Эти две реалии — существование единственной партии и персонализация власти — позволяют оценить третье явление — авторитаризм. Слабо выраженной автономии подсистем и неразвитой культурной секуляризации соответствует еще одна, третья переменная политической неразвитости: слабость или даже отсутствие, или чисто внешний характер структурной дифференциации.
"Современные" общества характеризуются диверсификацией ролей и специализацией структур: каждая структура /законодательные, административные или судебные органы/ или надстройка /партии, группы интересов, органы коммуникации/ имеют тенденцию специализироваться, брать на себя в основном одну, четко определенную функцию. И наоборот, в традиционных обществах этого разделения труда не существует. Много ролей совмещается и берется на себя одними и теми же органами; немногочисленные структуры выполняют мало дифференцированные функции. Многофункциональность политической структуры здесь достигает своего предела.
Изучая традиционные политические системы Экваториальной Африки, Жан Видлер отмечает: "Африканская власть не допускает подразделения на религиозную, символическую, экономическую, духовную власти: это африканская власть" /"Африканская власть", 1971/.
Определенным образом становлением авторитарных режимов в "третьем мире" подчеркивается "национализация" этой функциональной недифференцированности, которая с местного или племенного уровня переносится на общенациональный. Сама традиция вынуждает руководителей совмещать полномочия.
Авторитаризм и развитие. Кроме того, распространено мнение о том, что авторитарная система более способна, по крайней мере в качестве временной или преходящей, начать социально-экономическую и политическую модернизацию.
Будучи экономически слаборазвитыми, молодые государства борются за свою идентичность и за сохранение национального единства, преодолевая разного рода ошибки, разногласия, открытые и потенциальные конфликты. По выражению Дала, такая среда делает их "не способными еще отдаться роскоши полиархии". Она побуждает их элиты опираться "преимущественно на принуждение ради сохранения целостности страны и ее институтов".
То же отмечает и Бжезинский: "Трудно представить, как в этих условиях демократические институты /в значительной степени скопированные с институтов Запада, но с таких, что отвечают потребностям наиболее стабильных и богатых стран/ могли бы выстоять или установиться. Наиболее вероятным итогом этой ситуации будут стихийные беспорядки в каждой стране и тенденция к диктаторским режимам. Последние опирались бы на объединительные доктрины, восхваляющие саму страну и носящие радикальный в социальном отношении характер, в надежде на то, что сочетание ксенофобии и харизмы даст необходимый минимум стабильности для проведения сверху экономической и социальной модернизации /"Технотронная революция"/.

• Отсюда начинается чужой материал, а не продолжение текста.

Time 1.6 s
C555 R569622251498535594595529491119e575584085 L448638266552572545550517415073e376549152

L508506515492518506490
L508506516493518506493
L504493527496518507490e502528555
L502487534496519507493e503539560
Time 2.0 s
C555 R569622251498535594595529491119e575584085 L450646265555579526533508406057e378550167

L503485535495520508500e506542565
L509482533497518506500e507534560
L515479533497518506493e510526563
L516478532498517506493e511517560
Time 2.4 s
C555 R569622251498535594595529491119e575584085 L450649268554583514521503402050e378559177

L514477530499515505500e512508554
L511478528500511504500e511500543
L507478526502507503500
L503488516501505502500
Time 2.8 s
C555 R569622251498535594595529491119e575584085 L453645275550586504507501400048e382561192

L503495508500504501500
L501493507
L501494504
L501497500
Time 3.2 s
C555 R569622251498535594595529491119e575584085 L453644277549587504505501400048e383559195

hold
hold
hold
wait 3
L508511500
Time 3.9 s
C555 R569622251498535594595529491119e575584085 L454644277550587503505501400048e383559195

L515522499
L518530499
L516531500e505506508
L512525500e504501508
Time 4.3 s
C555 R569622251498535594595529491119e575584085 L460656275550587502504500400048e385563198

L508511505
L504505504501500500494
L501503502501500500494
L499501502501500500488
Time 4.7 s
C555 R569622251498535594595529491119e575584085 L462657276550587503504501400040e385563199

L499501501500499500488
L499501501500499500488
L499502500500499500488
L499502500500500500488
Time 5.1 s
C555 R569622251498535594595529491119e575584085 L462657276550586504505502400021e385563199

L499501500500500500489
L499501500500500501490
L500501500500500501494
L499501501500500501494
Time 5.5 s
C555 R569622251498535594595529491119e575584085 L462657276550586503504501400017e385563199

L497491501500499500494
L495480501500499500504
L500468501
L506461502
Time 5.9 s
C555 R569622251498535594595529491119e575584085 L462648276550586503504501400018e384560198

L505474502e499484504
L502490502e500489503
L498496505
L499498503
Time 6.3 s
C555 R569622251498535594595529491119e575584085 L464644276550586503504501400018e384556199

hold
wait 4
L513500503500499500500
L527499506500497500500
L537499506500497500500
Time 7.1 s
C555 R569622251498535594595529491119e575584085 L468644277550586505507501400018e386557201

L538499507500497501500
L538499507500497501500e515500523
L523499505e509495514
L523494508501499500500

Впрочем, сконцентрированность национального руководства, видимо, позволяет пробудить, "социализировать" и "мобилизовать" народные массы и тем самым повысить их уровень "участия" в политической деятельности. Обеспечив этот "сдвиг" в деле участия, который затем постепенно воплощается в соответствующих институтах, харизматический вождизм парадоксальным образом становится матрицей политического развития.
Роже-Жерар Шварценберг. Политическая социология. 1992.